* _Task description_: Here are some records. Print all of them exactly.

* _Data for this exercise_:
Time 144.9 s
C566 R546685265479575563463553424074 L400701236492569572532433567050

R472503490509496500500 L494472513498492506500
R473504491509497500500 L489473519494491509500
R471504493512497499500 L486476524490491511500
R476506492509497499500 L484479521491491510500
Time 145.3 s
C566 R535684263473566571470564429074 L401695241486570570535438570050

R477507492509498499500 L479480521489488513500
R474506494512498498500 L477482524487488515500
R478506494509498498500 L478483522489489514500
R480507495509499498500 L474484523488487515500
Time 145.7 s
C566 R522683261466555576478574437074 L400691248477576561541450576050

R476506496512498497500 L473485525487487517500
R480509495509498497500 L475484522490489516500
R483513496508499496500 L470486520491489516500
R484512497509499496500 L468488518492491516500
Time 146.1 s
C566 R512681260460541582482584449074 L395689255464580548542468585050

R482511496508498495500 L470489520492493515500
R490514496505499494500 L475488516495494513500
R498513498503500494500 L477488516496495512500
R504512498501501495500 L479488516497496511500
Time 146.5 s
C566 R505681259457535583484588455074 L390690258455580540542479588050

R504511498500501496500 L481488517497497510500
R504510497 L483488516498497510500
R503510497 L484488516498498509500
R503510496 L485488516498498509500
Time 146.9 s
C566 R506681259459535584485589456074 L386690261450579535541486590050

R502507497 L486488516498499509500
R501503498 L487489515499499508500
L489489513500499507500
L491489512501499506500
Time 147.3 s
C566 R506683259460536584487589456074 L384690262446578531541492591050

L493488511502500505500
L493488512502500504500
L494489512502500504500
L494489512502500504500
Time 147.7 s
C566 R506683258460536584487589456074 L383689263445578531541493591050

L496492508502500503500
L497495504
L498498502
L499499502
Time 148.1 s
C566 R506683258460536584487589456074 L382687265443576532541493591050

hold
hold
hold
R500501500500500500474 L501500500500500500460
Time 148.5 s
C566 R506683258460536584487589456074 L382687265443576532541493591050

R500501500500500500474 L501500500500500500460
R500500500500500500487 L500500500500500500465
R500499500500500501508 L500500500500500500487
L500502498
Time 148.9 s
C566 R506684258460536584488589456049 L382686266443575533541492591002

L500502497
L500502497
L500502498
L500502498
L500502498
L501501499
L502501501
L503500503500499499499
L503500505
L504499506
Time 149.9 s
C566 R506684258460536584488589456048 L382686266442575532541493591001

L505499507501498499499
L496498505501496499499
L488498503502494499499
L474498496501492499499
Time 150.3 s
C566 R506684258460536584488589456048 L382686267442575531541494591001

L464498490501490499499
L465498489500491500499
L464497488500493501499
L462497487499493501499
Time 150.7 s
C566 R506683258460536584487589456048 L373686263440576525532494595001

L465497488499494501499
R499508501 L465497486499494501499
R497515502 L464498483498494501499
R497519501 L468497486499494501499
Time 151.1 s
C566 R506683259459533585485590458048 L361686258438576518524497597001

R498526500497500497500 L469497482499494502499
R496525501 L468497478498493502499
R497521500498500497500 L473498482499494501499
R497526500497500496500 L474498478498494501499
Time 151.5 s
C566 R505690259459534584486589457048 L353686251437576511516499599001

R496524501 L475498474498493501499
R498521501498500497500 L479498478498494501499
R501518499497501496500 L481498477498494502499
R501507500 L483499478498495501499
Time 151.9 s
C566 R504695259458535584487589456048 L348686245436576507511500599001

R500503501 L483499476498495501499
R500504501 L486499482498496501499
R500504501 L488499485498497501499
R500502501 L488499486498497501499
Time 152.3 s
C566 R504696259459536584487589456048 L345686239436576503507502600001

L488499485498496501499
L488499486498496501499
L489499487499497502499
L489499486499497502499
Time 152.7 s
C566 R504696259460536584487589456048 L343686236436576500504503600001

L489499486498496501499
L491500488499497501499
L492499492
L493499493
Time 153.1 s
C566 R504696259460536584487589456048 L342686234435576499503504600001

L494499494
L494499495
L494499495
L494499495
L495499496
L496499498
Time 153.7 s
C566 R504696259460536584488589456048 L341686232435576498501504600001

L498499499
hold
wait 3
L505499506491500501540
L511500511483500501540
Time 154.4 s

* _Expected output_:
Time 144.9 s
C566 R546685265479575563463553424074 L400701236492569572532433567050

R472503490509496500500 L494472513498492506500
R473504491509497500500 L489473519494491509500
R471504493512497499500 L486476524490491511500
R476506492509497499500 L484479521491491510500
Time 145.3 s
C566 R535684263473566571470564429074 L401695241486570570535438570050

R477507492509498499500 L479480521489488513500
R474506494512498498500 L477482524487488515500
R478506494509498498500 L478483522489489514500
R480507495509499498500 L474484523488487515500
Time 145.7 s
C566 R522683261466555576478574437074 L400691248477576561541450576050

R476506496512498497500 L473485525487487517500
R480509495509498497500 L475484522490489516500
R483513496508499496500 L470486520491489516500
R484512497509499496500 L468488518492491516500
Time 146.1 s
C566 R512681260460541582482584449074 L395689255464580548542468585050

R482511496508498495500 L470489520492493515500
R490514496505499494500 L475488516495494513500
R498513498503500494500 L477488516496495512500
R504512498501501495500 L479488516497496511500
Time 146.5 s
C566 R505681259457535583484588455074 L390690258455580540542479588050

R504511498500501496500 L481488517497497510500
R504510497 L483488516498497510500
R503510497 L484488516498498509500
R503510496 L485488516498498509500
Time 146.9 s
C566 R506681259459535584485589456074 L386690261450579535541486590050

R502507497 L486488516498499509500
R501503498 L487489515499499508500
L489489513500499507500
L491489512501499506500
Time 147.3 s
C566 R506683259460536584487589456074 L384690262446578531541492591050

L493488511502500505500
L493488512502500504500
L494489512502500504500
L494489512502500504500
Time 147.7 s
C566 R506683258460536584487589456074 L383689263445578531541493591050

L496492508502500503500
L497495504
L498498502
L499499502
Time 148.1 s
C566 R506683258460536584487589456074 L382687265443576532541493591050

hold
hold
hold
R500501500500500500474 L501500500500500500460
Time 148.5 s
C566 R506683258460536584487589456074 L382687265443576532541493591050

R500501500500500500474 L501500500500500500460
R500500500500500500487 L500500500500500500465
R500499500500500501508 L500500500500500500487
L500502498
Time 148.9 s
C566 R506684258460536584488589456049 L382686266443575533541492591002

L500502497
L500502497
L500502498
L500502498
L500502498
L501501499
L502501501
L503500503500499499499
L503500505
L504499506
Time 149.9 s
C566 R506684258460536584488589456048 L382686266442575532541493591001

L505499507501498499499
L496498505501496499499
L488498503502494499499
L474498496501492499499
Time 150.3 s
C566 R506684258460536584488589456048 L382686267442575531541494591001

L464498490501490499499
L465498489500491500499
L464497488500493501499
L462497487499493501499
Time 150.7 s
C566 R506683258460536584487589456048 L373686263440576525532494595001

L465497488499494501499
R499508501 L465497486499494501499
R497515502 L464498483498494501499
R497519501 L468497486499494501499
Time 151.1 s
C566 R506683259459533585485590458048 L361686258438576518524497597001

R498526500497500497500 L469497482499494502499
R496525501 L468497478498493502499
R497521500498500497500 L473498482499494501499
R497526500497500496500 L474498478498494501499
Time 151.5 s
C566 R505690259459534584486589457048 L353686251437576511516499599001

R496524501 L475498474498493501499
R498521501498500497500 L479498478498494501499
R501518499497501496500 L481498477498494502499
R501507500 L483499478498495501499
Time 151.9 s
C566 R504695259458535584487589456048 L348686245436576507511500599001

R500503501 L483499476498495501499
R500504501 L486499482498496501499
R500504501 L488499485498497501499
R500502501 L488499486498497501499
Time 152.3 s
C566 R504696259459536584487589456048 L345686239436576503507502600001

L488499485498496501499
L488499486498496501499
L489499487499497502499
L489499486499497502499
Time 152.7 s
C566 R504696259460536584487589456048 L343686236436576500504503600001

L489499486498496501499
L491500488499497501499
L492499492
L493499493
Time 153.1 s
C566 R504696259460536584487589456048 L342686234435576499503504600001

L494499494
L494499495
L494499495
L494499495
L495499496
L496499498
Time 153.7 s
C566 R504696259460536584488589456048 L341686232435576498501504600001

L498499499
hold
wait 3
L505499506491500501540
L511500511483500501540
Time 154.4 s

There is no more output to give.